Разговор прервал голос Мэдди... или Джульетты.
— Ещё как умеет, — обрадовал Дэннер и прибавил Ласточке: — Вот, видишь, не только я здесь дурак. А что за идея, Мэдди?
— А вот сейчас обидно было, — надула губки Джульетта. — Ну да ладно, отношения выяснять будем потом. В общем, ситуация почти безвыходная, если пытаться её решить сугубо силами представителями вида Homo Sapiens, так? Но у безголовой идиотки есть ещё один козырь в рукаве, о котором наш мимикрирующий друг знать не знает. Точнее, он о нём знает, но не придаёт особого значения.
Джульетта встала, попробовала суставы на гибкость, попрыгала, сделала сальто.
— Что, заинтриговала, да? — спросила она с ехидной улыбочкой и подошла к столу, чтобы вытащить из-за уха у Моники карандаш, но по несчастью наткнулась взглядом на своё обезглавленное тело.
— Ой, неужели я так плохо выгляжу со стороны? Ах да, о чём это я. Имя этого рычага начинается на «М» и заканчивается на «иса». Она влюблена в Николаса, и если с ней хорошо поговорить, она не то, что выдаст его, даже поможет схватить или уничтожить. Если она не попала под его влияние.
— Ты же встретишься с ней? — опасливо уточнила Моника.
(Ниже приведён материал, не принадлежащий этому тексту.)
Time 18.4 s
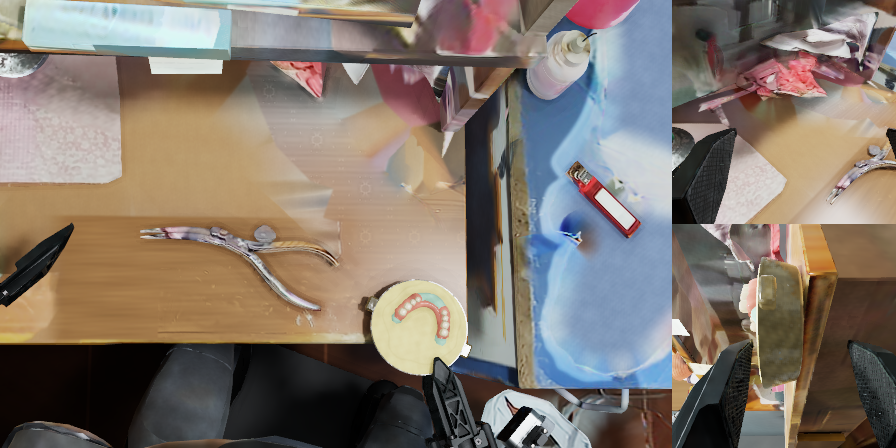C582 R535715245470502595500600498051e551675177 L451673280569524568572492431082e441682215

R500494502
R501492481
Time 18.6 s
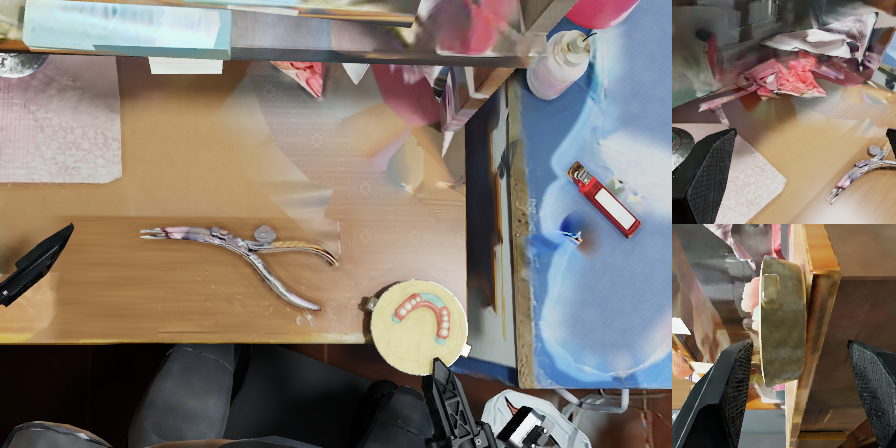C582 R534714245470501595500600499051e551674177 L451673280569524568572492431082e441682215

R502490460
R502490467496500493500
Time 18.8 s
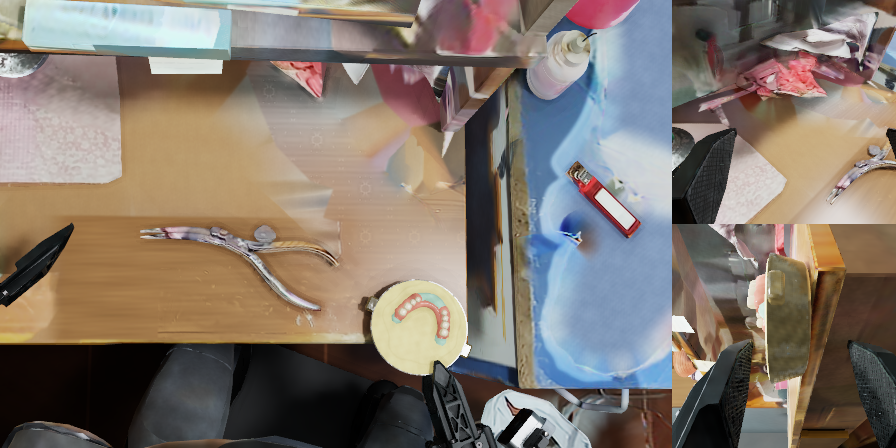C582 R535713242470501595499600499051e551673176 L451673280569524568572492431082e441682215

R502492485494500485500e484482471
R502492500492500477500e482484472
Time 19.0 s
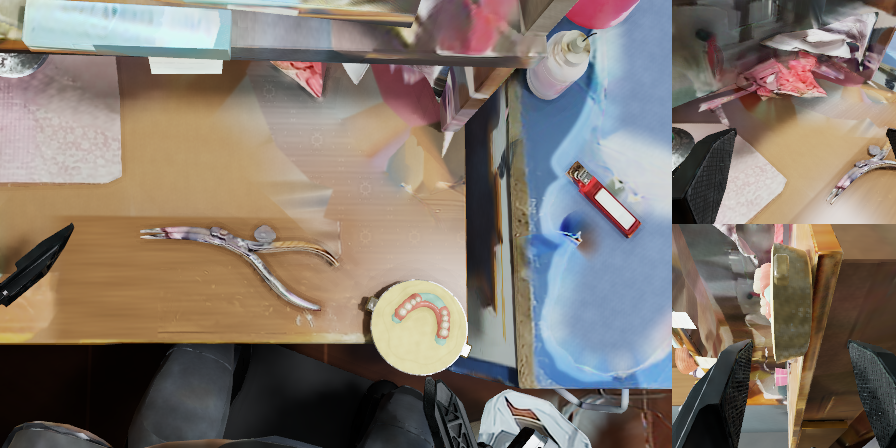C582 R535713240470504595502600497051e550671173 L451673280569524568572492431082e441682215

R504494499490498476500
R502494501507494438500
— Как? — возмутилась Джульетта, нависнув над ней. — Я не в своём теле, она не будет разговаривать со мной, просто пришьёт. Она хоть и одноглазая, стреляет очень метко.
— Одним глазом целиться легче, — со знанием дела согласился Владимир.
— И что делать?
— Говорить. Только делать это придётся тебе, Сэд.
Монике на этот раз даже не потребовался салат, чтобы подавиться, хватило собственной слюны.
— Ну вот, — тяжко вздохнула Джульетта в возникшую паузу, опасливо оглянувшись в поисках Олега, который, к счастью, исчез куда-то. — Сейчас в меня полетят болты.
Услышав про Монику, Владимир даже вскочил.
— Нет! Он же её убьёт. Нет, исключено.